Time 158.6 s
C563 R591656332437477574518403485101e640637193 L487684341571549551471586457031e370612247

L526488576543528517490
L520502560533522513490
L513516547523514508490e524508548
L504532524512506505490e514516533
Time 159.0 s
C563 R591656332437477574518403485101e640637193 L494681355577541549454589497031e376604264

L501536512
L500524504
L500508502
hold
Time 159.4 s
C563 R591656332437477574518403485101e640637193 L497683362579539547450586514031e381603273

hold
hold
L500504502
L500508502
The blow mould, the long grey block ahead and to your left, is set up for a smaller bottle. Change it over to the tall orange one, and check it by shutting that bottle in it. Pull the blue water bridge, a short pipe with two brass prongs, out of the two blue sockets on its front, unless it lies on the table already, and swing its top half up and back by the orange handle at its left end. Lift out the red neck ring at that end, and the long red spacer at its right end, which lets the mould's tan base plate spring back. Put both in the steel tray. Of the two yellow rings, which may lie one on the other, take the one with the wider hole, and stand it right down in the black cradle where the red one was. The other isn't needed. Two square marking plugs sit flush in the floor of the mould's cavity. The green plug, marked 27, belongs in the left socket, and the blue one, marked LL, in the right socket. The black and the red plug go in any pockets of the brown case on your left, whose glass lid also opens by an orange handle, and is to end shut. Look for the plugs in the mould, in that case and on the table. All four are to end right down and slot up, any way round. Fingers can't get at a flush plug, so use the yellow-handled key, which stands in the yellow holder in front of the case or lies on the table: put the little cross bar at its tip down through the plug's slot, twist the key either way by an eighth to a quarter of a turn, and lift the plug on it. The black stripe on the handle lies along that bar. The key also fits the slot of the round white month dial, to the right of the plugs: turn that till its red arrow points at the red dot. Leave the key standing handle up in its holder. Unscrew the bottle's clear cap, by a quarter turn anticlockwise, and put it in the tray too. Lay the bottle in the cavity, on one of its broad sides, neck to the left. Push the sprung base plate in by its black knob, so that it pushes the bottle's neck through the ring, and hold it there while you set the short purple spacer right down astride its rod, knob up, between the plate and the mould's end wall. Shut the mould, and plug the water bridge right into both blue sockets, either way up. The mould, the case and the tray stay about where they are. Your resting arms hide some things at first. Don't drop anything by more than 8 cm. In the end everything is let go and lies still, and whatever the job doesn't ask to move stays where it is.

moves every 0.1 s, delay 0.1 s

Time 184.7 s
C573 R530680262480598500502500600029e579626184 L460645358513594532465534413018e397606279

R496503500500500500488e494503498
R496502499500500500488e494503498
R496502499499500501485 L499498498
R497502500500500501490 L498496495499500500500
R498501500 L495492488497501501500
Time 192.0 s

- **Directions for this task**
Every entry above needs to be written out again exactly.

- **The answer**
Time 158.6 s
C563 R591656332437477574518403485101e640637193 L487684341571549551471586457031e370612247

L526488576543528517490
L520502560533522513490
L513516547523514508490e524508548
L504532524512506505490e514516533
Time 159.0 s
C563 R591656332437477574518403485101e640637193 L494681355577541549454589497031e376604264

L501536512
L500524504
L500508502
hold
Time 159.4 s
C563 R591656332437477574518403485101e640637193 L497683362579539547450586514031e381603273

hold
hold
L500504502
L500508502
The blow mould, the long grey block ahead and to your left, is set up for a smaller bottle. Change it over to the tall orange one, and check it by shutting that bottle in it. Pull the blue water bridge, a short pipe with two brass prongs, out of the two blue sockets on its front, unless it lies on the table already, and swing its top half up and back by the orange handle at its left end. Lift out the red neck ring at that end, and the long red spacer at its right end, which lets the mould's tan base plate spring back. Put both in the steel tray. Of the two yellow rings, which may lie one on the other, take the one with the wider hole, and stand it right down in the black cradle where the red one was. The other isn't needed. Two square marking plugs sit flush in the floor of the mould's cavity. The green plug, marked 27, belongs in the left socket, and the blue one, marked LL, in the right socket. The black and the red plug go in any pockets of the brown case on your left, whose glass lid also opens by an orange handle, and is to end shut. Look for the plugs in the mould, in that case and on the table. All four are to end right down and slot up, any way round. Fingers can't get at a flush plug, so use the yellow-handled key, which stands in the yellow holder in front of the case or lies on the table: put the little cross bar at its tip down through the plug's slot, twist the key either way by an eighth to a quarter of a turn, and lift the plug on it. The black stripe on the handle lies along that bar. The key also fits the slot of the round white month dial, to the right of the plugs: turn that till its red arrow points at the red dot. Leave the key standing handle up in its holder. Unscrew the bottle's clear cap, by a quarter turn anticlockwise, and put it in the tray too. Lay the bottle in the cavity, on one of its broad sides, neck to the left. Push the sprung base plate in by its black knob, so that it pushes the bottle's neck through the ring, and hold it there while you set the short purple spacer right down astride its rod, knob up, between the plate and the mould's end wall. Shut the mould, and plug the water bridge right into both blue sockets, either way up. The mould, the case and the tray stay about where they are. Your resting arms hide some things at first. Don't drop anything by more than 8 cm. In the end everything is let go and lies still, and whatever the job doesn't ask to move stays where it is.

moves every 0.1 s, delay 0.1 s

Time 184.7 s
C573 R530680262480598500502500600029e579626184 L460645358513594532465534413018e397606279

R496503500500500500488e494503498
R496502499500500500488e494503498
R496502499499500501485 L499498498
R497502500500500501490 L498496495499500500500
R498501500 L495492488497501501500
Time 192.0 s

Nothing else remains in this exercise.